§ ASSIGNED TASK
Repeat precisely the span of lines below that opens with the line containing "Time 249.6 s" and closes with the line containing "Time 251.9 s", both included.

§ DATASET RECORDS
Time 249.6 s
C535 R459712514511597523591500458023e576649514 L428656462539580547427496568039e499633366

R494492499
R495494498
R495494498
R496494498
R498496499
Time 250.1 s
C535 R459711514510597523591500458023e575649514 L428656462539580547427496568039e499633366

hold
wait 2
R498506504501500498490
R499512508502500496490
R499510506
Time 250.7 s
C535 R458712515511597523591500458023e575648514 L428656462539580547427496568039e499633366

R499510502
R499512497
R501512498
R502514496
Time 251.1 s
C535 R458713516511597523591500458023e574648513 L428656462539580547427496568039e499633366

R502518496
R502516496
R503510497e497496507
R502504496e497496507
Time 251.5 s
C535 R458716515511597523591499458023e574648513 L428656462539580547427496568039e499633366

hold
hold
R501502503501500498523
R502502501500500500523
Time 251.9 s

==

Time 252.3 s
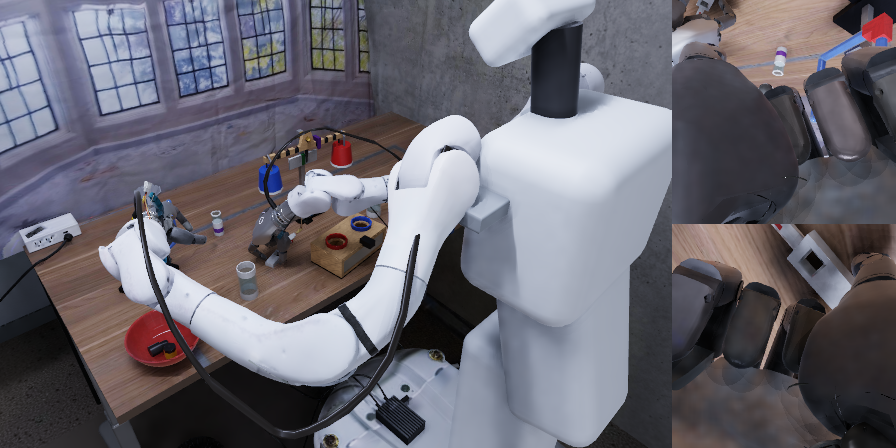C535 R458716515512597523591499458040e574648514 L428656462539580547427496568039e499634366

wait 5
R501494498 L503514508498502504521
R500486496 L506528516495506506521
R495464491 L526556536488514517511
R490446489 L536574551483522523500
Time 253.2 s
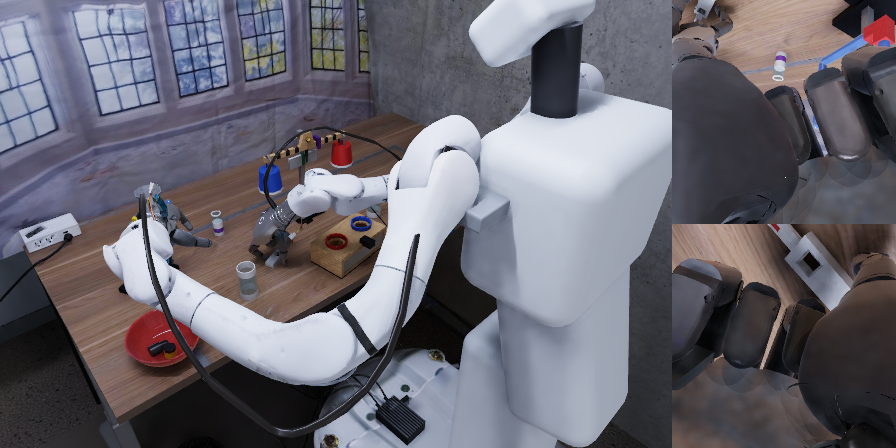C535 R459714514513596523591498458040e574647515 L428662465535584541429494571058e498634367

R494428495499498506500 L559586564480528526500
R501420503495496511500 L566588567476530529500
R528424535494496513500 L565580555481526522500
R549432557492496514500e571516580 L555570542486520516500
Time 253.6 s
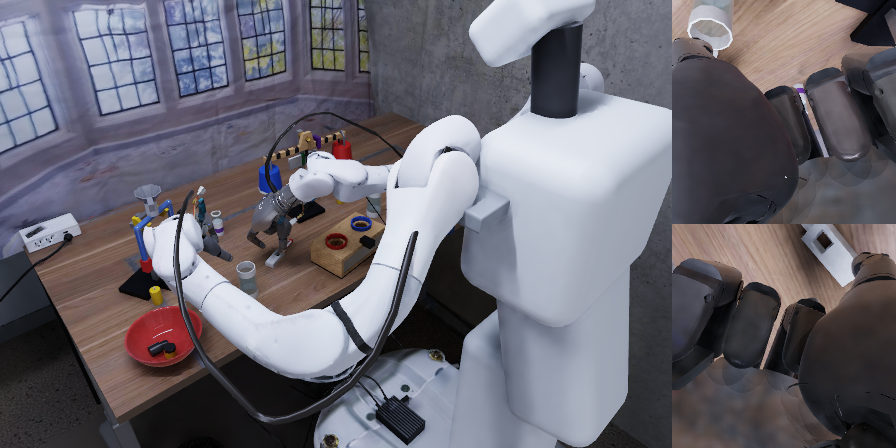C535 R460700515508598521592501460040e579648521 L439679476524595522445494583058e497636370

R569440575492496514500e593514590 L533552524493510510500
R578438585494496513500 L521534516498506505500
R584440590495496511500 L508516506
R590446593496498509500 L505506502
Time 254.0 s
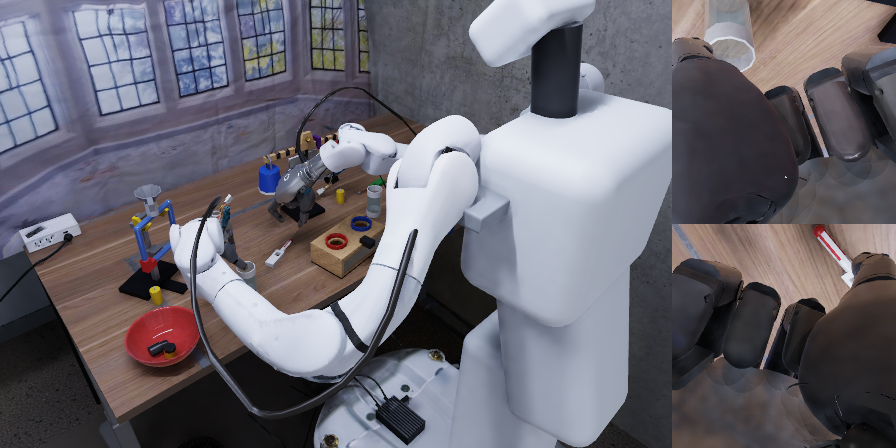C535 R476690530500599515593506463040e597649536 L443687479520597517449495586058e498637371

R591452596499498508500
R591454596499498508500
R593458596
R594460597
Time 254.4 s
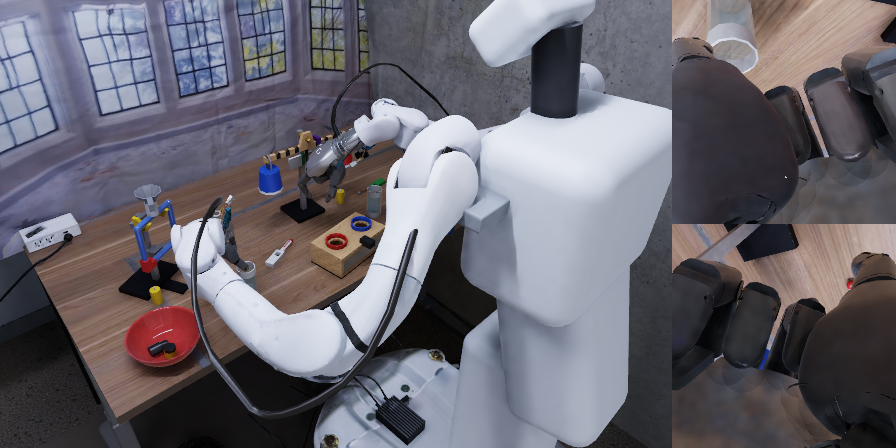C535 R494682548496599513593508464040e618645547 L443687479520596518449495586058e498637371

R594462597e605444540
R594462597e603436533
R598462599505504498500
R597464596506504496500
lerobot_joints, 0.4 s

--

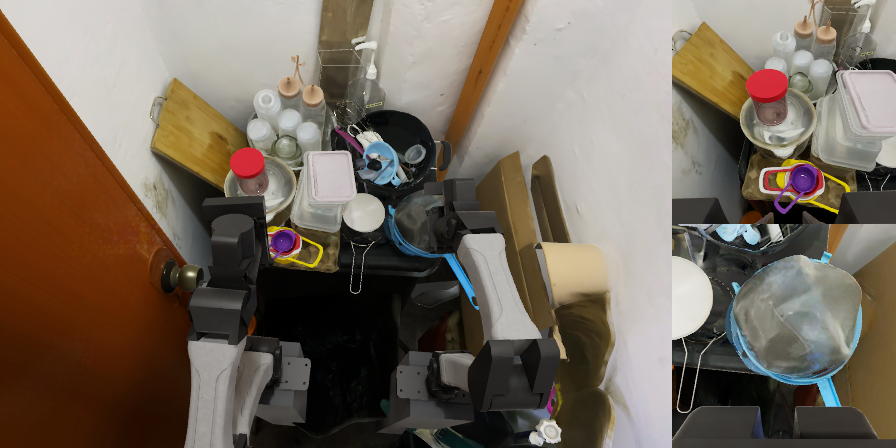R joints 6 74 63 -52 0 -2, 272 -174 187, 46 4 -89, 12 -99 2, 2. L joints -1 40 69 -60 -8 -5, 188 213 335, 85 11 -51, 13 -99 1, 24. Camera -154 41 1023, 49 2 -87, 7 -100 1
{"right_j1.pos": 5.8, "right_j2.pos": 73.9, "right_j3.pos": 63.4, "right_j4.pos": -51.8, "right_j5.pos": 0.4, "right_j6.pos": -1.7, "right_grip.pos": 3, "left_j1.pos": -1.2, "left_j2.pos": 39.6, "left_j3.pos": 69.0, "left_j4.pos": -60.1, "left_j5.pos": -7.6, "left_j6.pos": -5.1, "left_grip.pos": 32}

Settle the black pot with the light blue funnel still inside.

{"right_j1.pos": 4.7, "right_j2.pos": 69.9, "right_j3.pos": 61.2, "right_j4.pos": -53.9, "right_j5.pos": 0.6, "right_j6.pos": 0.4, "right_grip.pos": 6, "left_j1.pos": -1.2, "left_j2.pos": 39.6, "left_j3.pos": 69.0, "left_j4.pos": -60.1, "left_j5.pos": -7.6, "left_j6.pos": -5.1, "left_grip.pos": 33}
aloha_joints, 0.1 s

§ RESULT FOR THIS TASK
Time 249.6 s
C535 R459712514511597523591500458023e576649514 L428656462539580547427496568039e499633366

R494492499
R495494498
R495494498
R496494498
R498496499
Time 250.1 s
C535 R459711514510597523591500458023e575649514 L428656462539580547427496568039e499633366

hold
wait 2
R498506504501500498490
R499512508502500496490
R499510506
Time 250.7 s
C535 R458712515511597523591500458023e575648514 L428656462539580547427496568039e499633366

R499510502
R499512497
R501512498
R502514496
Time 251.1 s
C535 R458713516511597523591500458023e574648513 L428656462539580547427496568039e499633366

R502518496
R502516496
R503510497e497496507
R502504496e497496507
Time 251.5 s
C535 R458716515511597523591499458023e574648513 L428656462539580547427496568039e499633366

hold
hold
R501502503501500498523
R502502501500500500523
Time 251.9 s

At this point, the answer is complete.